Dutch gov't commissioned B'Tselem to write critique of Israel high court: report
AP Photo/Ariel Schalit
The Dutch government reportedly commissioned and financed a report from Israeli left-wing NGO B’Tselem detailing the ways Israel’s supreme court decisions on the legality of Jewish settlements in the West Bank have enabled Israel’s ‘occupation’ of Palestinian land and violations of their rights.
According to a written agreement obtained by Israel Hayom newspaper, the Dutch government gave B’Tselem no less than 176,000 euros (approximately $200,000) toward writing the report, which was released by the left-wing NGO last week.
Under the heading, “Expulsion of Palestinian Communities from their Land,” the “pilot case” is focused on “the role of the Supreme Court in the expulsion of the Palestinian communities (in the West Bank), focusing mainly on the Jordan Valley, the southern Hebron hills and the Ma’aleh Adumim area.”
From the Dutch government’s position, the agreement says “the situation [in Israel] of human rights developments, rights of women, the most serious violations and freedom of expression are all under pressure.”
It went on to state that B’Tselem’s mission as a non-governmental Palestinian human rights organization based in Israel “feeds very well into the Dutch priority of supporting ‘change agents.’”
B'Tselem -- which most Israelis consider a far-left group for its calls to “end Israel’s occupation” -- is frequently the target of condemnation by Israel’s government and some citizens who view the organization as hostile to the Jewish state.
The agreement between B’Tselem and the Dutch government reportedly stipulated that the NGO’s analysis must “regularly refer to” Israel’s highest legal authority as a facilitator of the “occupation.”
“B’Tselem will regularly refer to the Supreme Court as one of the main systems that enables the continued occupation and violations of human rights by granting judicial legitimacy to Israeli policy,” the document says.
The Israeli government recently took a public stance against B'Tselem after the United Nations invited the human rights group to address the UN Security Council in October.
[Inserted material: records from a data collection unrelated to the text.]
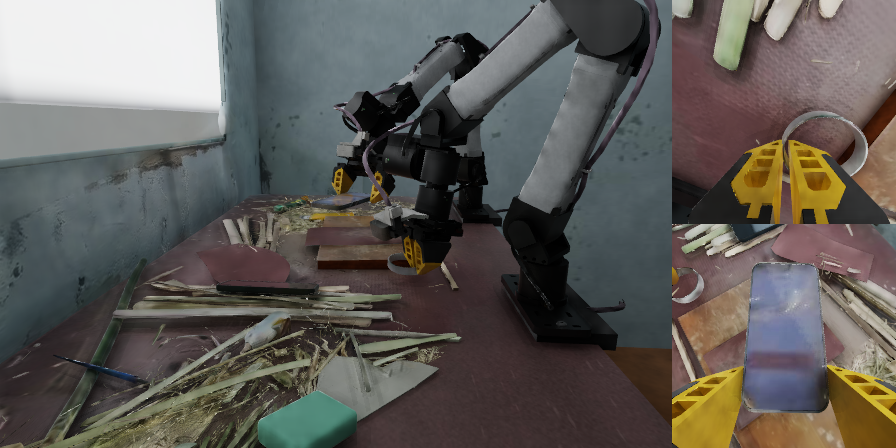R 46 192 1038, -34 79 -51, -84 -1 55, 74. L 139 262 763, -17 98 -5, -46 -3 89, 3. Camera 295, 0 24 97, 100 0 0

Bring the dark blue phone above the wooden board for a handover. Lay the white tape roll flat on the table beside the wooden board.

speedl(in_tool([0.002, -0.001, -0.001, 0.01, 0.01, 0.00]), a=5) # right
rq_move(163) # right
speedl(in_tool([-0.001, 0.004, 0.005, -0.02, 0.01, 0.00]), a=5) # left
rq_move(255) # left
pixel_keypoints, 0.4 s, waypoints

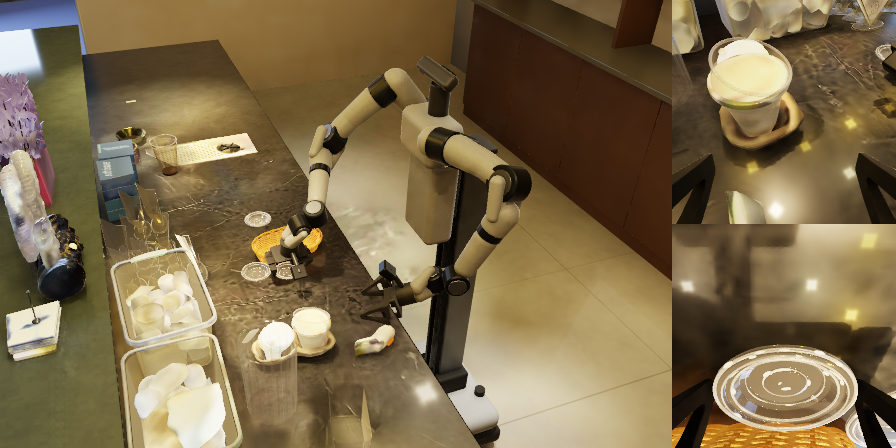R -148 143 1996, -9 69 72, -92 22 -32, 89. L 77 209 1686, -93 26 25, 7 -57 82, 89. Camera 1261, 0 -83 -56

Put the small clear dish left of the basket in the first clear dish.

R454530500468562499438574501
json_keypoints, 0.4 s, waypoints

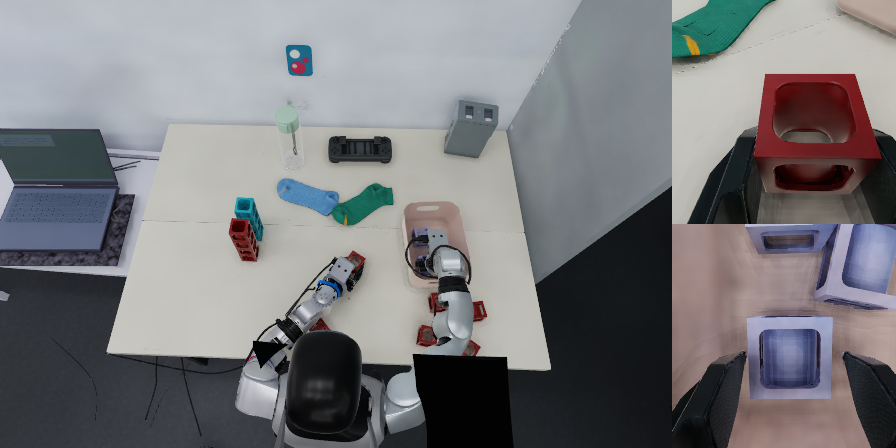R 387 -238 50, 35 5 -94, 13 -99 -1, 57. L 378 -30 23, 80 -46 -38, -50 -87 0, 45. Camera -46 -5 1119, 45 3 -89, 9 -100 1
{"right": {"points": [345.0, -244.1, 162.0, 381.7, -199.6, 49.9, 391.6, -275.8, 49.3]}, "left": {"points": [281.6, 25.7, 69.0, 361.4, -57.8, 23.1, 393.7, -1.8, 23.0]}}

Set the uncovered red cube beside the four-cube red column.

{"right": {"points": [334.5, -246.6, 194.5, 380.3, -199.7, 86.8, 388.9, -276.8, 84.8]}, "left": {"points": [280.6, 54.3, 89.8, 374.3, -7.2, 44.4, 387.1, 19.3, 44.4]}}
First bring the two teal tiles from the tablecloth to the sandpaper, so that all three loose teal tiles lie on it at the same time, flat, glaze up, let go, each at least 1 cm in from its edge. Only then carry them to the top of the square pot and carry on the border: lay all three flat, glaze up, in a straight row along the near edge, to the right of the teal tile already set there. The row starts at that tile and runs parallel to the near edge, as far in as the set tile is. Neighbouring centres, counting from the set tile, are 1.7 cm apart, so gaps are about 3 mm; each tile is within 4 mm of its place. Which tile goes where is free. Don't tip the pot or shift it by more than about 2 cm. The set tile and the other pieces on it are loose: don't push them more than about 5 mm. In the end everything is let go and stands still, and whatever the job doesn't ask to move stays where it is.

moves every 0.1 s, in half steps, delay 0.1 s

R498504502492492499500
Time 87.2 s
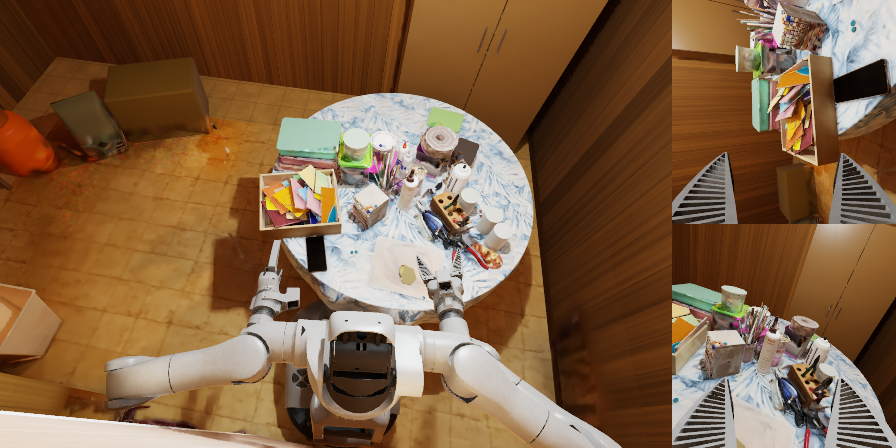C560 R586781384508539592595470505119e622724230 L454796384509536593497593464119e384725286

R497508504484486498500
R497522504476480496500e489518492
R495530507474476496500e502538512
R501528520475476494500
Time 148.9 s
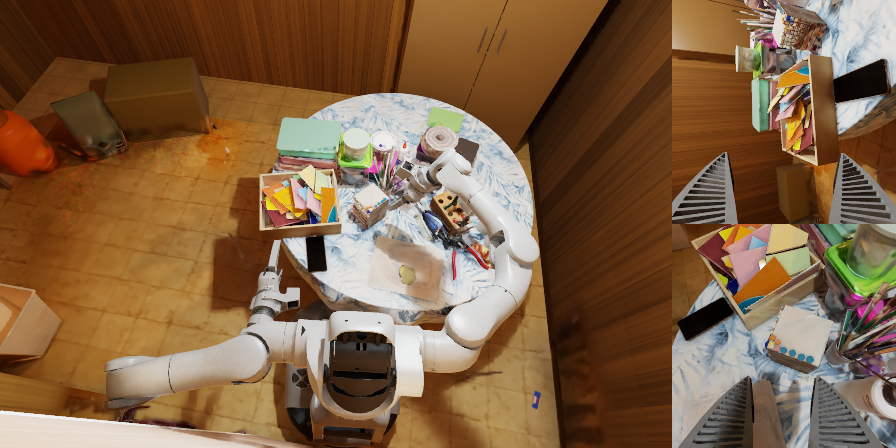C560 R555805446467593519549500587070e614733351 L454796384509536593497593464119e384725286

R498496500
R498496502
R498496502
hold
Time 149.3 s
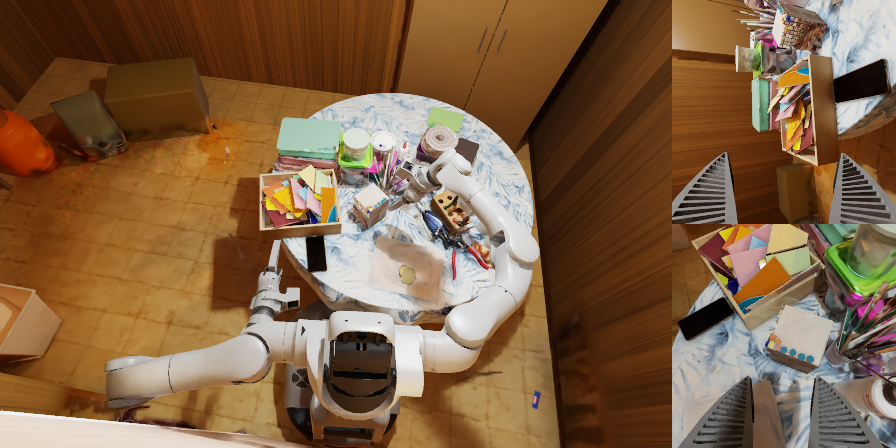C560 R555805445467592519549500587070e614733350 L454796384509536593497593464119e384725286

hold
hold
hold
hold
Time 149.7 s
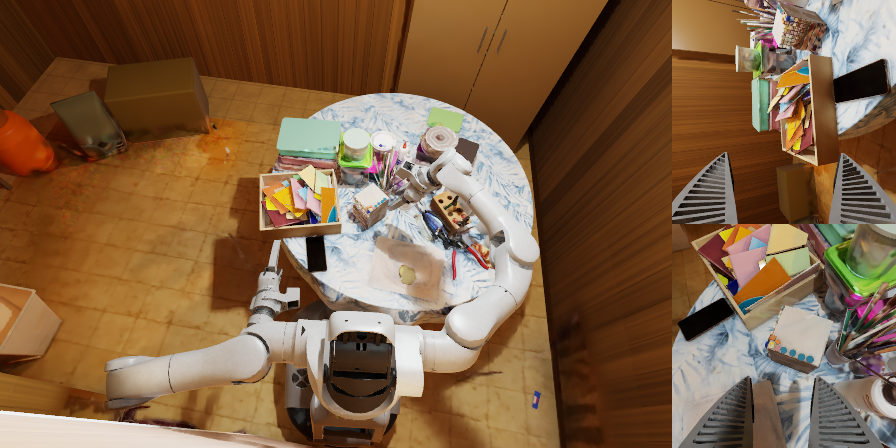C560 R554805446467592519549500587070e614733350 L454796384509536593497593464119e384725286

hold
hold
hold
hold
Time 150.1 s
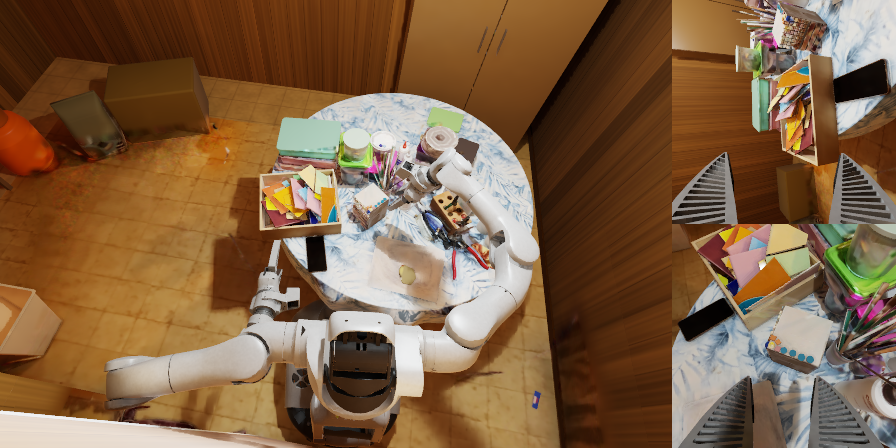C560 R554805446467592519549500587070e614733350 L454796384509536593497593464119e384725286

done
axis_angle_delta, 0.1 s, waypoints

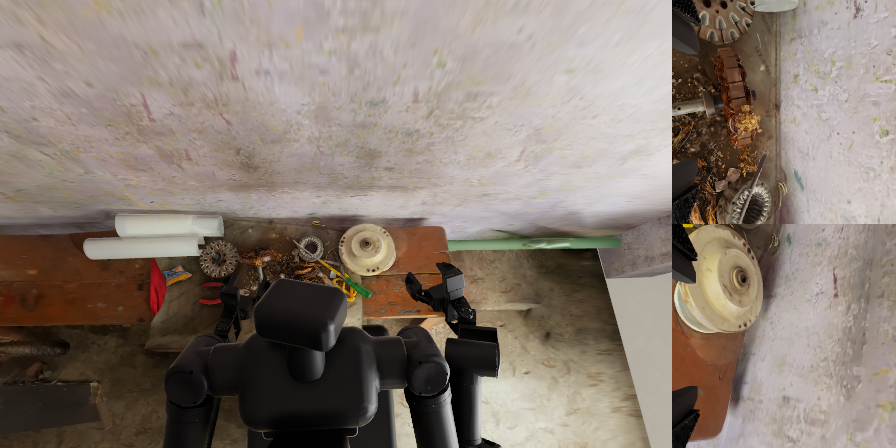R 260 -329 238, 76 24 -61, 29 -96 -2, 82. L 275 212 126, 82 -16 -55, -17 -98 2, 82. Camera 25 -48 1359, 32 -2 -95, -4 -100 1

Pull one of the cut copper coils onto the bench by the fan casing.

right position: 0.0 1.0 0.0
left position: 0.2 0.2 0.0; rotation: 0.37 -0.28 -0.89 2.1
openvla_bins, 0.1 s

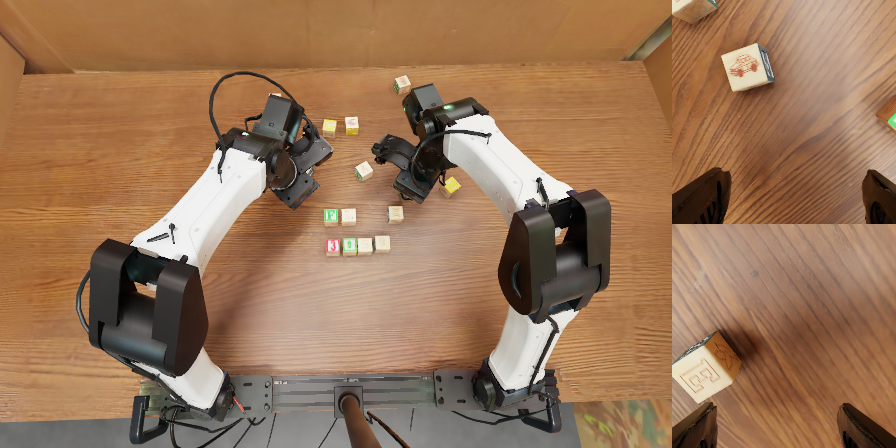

Israel’s ambassador to the UN called the invitation “shameful.”
B'Tselem's Executive Director Hagai El-Ad spoke to the UN Security Council in a speech critical of various Israeli policies regarding the Palestinians and urged the international community that the time had come for action on the Palestinian situation.
Monday’s report comes just a day after the Netherlands is said to have changed its policy on how Palestinians with Dutch and European documentation are allowed to register their official birthplace.
Palestinians born after the establishment of the state of Israel on May 15, 1948 will soon be permitted to list their birthplace as “the Gaza Strip, the West Bank, or East Jerusalem,” Dutch State Secretary Raymond Knops reportedly told the House of Representatives in The Hague on Friday, according to Haaretz.
Despite the UN and some 136 countries independently recognizing a Palestinian state, the norm in the European Union (EU) has been to await such status within an established peace agreement between Israel and the Palestinians.
The move is another progressive step taken by the Dutch government, since it decided to add “unknown” as a birthplace option for Palestinians in 2014, who previously had no choice but to register themselves as born in Israel.